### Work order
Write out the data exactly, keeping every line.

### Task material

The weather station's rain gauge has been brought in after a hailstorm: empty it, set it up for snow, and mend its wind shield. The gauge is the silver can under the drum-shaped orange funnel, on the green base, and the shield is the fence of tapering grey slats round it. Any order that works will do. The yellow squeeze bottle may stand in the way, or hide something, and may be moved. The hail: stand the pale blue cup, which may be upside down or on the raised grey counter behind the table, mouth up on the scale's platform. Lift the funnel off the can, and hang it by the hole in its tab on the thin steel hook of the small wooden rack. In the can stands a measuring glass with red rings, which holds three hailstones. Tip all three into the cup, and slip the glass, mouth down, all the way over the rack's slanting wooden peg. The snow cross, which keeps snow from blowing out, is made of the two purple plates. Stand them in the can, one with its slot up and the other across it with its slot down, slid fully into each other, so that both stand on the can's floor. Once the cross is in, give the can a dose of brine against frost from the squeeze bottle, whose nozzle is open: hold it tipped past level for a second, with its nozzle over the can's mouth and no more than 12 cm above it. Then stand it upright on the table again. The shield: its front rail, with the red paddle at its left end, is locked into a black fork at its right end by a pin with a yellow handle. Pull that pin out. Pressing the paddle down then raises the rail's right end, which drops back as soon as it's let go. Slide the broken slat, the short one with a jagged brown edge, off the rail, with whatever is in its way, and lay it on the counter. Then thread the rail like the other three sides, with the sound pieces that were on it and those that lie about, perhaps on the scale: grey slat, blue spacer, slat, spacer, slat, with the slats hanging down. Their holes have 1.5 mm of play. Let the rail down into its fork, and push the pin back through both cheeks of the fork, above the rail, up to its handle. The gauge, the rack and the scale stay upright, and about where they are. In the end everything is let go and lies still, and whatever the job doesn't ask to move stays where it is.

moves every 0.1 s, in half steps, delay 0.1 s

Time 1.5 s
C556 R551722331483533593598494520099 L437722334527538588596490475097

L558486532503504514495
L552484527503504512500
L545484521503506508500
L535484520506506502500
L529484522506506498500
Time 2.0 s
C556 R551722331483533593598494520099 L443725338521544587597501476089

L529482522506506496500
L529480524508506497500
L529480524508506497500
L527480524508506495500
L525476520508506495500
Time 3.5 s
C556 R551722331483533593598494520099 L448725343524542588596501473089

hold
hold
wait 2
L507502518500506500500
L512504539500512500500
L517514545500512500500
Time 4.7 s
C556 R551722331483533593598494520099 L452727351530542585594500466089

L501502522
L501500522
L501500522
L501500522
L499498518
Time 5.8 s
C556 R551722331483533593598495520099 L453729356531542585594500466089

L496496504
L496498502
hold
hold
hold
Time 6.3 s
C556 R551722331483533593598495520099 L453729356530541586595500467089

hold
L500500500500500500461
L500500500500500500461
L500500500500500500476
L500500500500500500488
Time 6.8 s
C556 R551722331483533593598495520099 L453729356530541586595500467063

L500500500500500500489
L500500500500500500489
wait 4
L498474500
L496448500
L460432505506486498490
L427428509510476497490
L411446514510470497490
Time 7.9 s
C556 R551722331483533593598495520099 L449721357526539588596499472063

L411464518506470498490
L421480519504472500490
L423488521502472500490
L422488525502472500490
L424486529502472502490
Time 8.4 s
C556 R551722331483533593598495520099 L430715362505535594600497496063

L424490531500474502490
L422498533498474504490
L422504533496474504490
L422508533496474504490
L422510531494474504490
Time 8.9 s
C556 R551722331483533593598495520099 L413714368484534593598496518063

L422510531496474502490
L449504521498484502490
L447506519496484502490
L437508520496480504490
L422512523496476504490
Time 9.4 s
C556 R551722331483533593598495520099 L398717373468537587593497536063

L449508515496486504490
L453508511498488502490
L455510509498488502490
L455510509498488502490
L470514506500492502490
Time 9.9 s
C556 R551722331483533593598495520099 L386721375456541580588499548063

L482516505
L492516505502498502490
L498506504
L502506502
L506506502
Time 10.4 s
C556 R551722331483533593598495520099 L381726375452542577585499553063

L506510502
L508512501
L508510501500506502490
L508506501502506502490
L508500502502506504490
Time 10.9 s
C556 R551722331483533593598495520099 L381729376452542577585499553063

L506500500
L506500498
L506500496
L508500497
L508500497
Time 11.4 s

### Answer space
The weather station's rain gauge has been brought in after a hailstorm: empty it, set it up for snow, and mend its wind shield. The gauge is the silver can under the drum-shaped orange funnel, on the green base, and the shield is the fence of tapering grey slats round it. Any order that works will do. The yellow squeeze bottle may stand in the way, or hide something, and may be moved. The hail: stand the pale blue cup, which may be upside down or on the raised grey counter behind the table, mouth up on the scale's platform. Lift the funnel off the can, and hang it by the hole in its tab on the thin steel hook of the small wooden rack. In the can stands a measuring glass with red rings, which holds three hailstones. Tip all three into the cup, and slip the glass, mouth down, all the way over the rack's slanting wooden peg. The snow cross, which keeps snow from blowing out, is made of the two purple plates. Stand them in the can, one with its slot up and the other across it with its slot down, slid fully into each other, so that both stand on the can's floor. Once the cross is in, give the can a dose of brine against frost from the squeeze bottle, whose nozzle is open: hold it tipped past level for a second, with its nozzle over the can's mouth and no more than 12 cm above it. Then stand it upright on the table again. The shield: its front rail, with the red paddle at its left end, is locked into a black fork at its right end by a pin with a yellow handle. Pull that pin out. Pressing the paddle down then raises the rail's right end, which drops back as soon as it's let go. Slide the broken slat, the short one with a jagged brown edge, off the rail, with whatever is in its way, and lay it on the counter. Then thread the rail like the other three sides, with the sound pieces that were on it and those that lie about, perhaps on the scale: grey slat, blue spacer, slat, spacer, slat, with the slats hanging down. Their holes have 1.5 mm of play. Let the rail down into its fork, and push the pin back through both cheeks of the fork, above the rail, up to its handle. The gauge, the rack and the scale stay upright, and about where they are. In the end everything is let go and lies still, and whatever the job doesn't ask to move stays where it is.

moves every 0.1 s, in half steps, delay 0.1 s

Time 1.5 s
C556 R551722331483533593598494520099 L437722334527538588596490475097

L558486532503504514495
L552484527503504512500
L545484521503506508500
L535484520506506502500
L529484522506506498500
Time 2.0 s
C556 R551722331483533593598494520099 L443725338521544587597501476089

L529482522506506496500
L529480524508506497500
L529480524508506497500
L527480524508506495500
L525476520508506495500
Time 3.5 s
C556 R551722331483533593598494520099 L448725343524542588596501473089

hold
hold
wait 2
L507502518500506500500
L512504539500512500500
L517514545500512500500
Time 4.7 s
C556 R551722331483533593598494520099 L452727351530542585594500466089

L501502522
L501500522
L501500522
L501500522
L499498518
Time 5.8 s
C556 R551722331483533593598495520099 L453729356531542585594500466089

L496496504
L496498502
hold
hold
hold
Time 6.3 s
C556 R551722331483533593598495520099 L453729356530541586595500467089

hold
L500500500500500500461
L500500500500500500461
L500500500500500500476
L500500500500500500488
Time 6.8 s
C556 R551722331483533593598495520099 L453729356530541586595500467063

L500500500500500500489
L500500500500500500489
wait 4
L498474500
L496448500
L460432505506486498490
L427428509510476497490
L411446514510470497490
Time 7.9 s
C556 R551722331483533593598495520099 L449721357526539588596499472063

L411464518506470498490
L421480519504472500490
L423488521502472500490
L422488525502472500490
L424486529502472502490
Time 8.4 s
C556 R551722331483533593598495520099 L430715362505535594600497496063

L424490531500474502490
L422498533498474504490
L422504533496474504490
L422508533496474504490
L422510531494474504490
Time 8.9 s
C556 R551722331483533593598495520099 L413714368484534593598496518063

L422510531496474502490
L449504521498484502490
L447506519496484502490
L437508520496480504490
L422512523496476504490
Time 9.4 s
C556 R551722331483533593598495520099 L398717373468537587593497536063

L449508515496486504490
L453508511498488502490
L455510509498488502490
L455510509498488502490
L470514506500492502490
Time 9.9 s
C556 R551722331483533593598495520099 L386721375456541580588499548063

L482516505
L492516505502498502490
L498506504
L502506502
L506506502
Time 10.4 s
C556 R551722331483533593598495520099 L381726375452542577585499553063

L506510502
L508512501
L508510501500506502490
L508506501502506502490
L508500502502506504490
Time 10.9 s
C556 R551722331483533593598495520099 L381729376452542577585499553063

L506500500
L506500498
L506500496
L508500497
L508500497
Time 11.4 s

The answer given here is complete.